Local therapy such as whole-brain radiotherapy (WBRT), stereotactic radiotherapy (SRT), stereotactic radiosurgery (SRS) and neurosurgery has been the mainstay of brain metastases treatment5,6, but patients’ prognosis remains generally poor with median overall survival times ranging from 2 months to 16 months, with outcomes differing by metastatic breast cancer subtype1. Overall survival in excess of 24 months was reported in patients with HER2-positive metastatic breast cancer brain metastases7. For these patients, systemic treatment has become an attractive alternative approach to WBRT when SRT or SRS is not possible or indicated, aiming at the prevention of WBRT-associated neurocognitive decline. Research in the field of systemic treatment has initially focused on small-molecule tyrosine-kinase inhibitors (TKIs) due to their low molecular mass. In contrast, larger molecules such as antibodies and antibody–drug conjugates (ADCs) were considered ineffective because of the blood–brain barrier (BBB). As the BBB is, however, disrupted at the site of metastases and replaced by a blood–tumor barrier with higher endothelial fenestration, larger molecules may also penetrate the brain parenchyma8,9. Indeed, 64Cu-tagged trastuzumab visualized brain metastases10 and several case series reported on the potential activity of the ADC T-DM1 (ado-trastuzumab emtansine) in breast cancer brain metastases11,12.
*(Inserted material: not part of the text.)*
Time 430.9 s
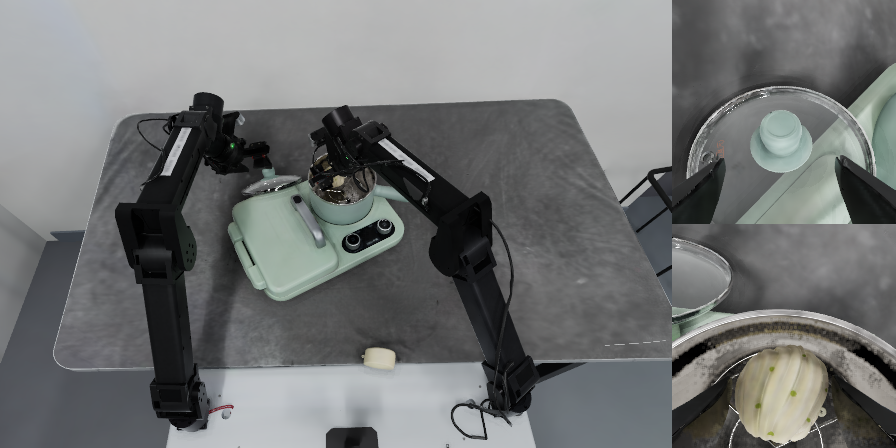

Trastuzumab deruxtecan (DS-8201a) is a new HER2-directed ADC consisting of a humanized HER2-directed monoclonal antibody (MAAL-9001) with the same amino acid sequence as trastuzumab, a cleavable molecular linker stable in plasma and deruxtecan, a topoisomerase-I inhibitor with high inhibitory potency and high membrane permeability13,14. The drug:antibody ratio in trastuzumab deruxtecan is 8:1 and therefore higher compared with earlier generation ADCs including T-DM1 (ref. 14). Trastuzumab deruxtecan was found to harbor clinically relevant activity in HER2-positive metastatic breast cancer progressing on previous T-DM1 (ref. 15) and prolonged progression-free survival (PFS) when directly compared with T-DM1 in the prospective randomized DESTINY-Breast03 study (hazard ratio (HR) 0.28, 95% confidence interval (CI) 0.22–0.37)16. Although outcomes were comparable in patients with stable brain metastases at baseline (HR = 0.25)17, data regarding the potential activity of trastuzumab deruxtecan in active brain metastases are limited. Therefore, the prospective, single-arm, single-center, phase 2 TUXEDO-1 trial was initiated. The study was specifically designed to evaluate efficacy and safety of trastuzumab deruxtecan in a population of HER2-positive breast cancer patients with active brain metastases (that is, newly diagnosed brain metastases or brain metastases progressing after previous local therapy) and more broadly as proof of principle for the intracranial activity of ADCs.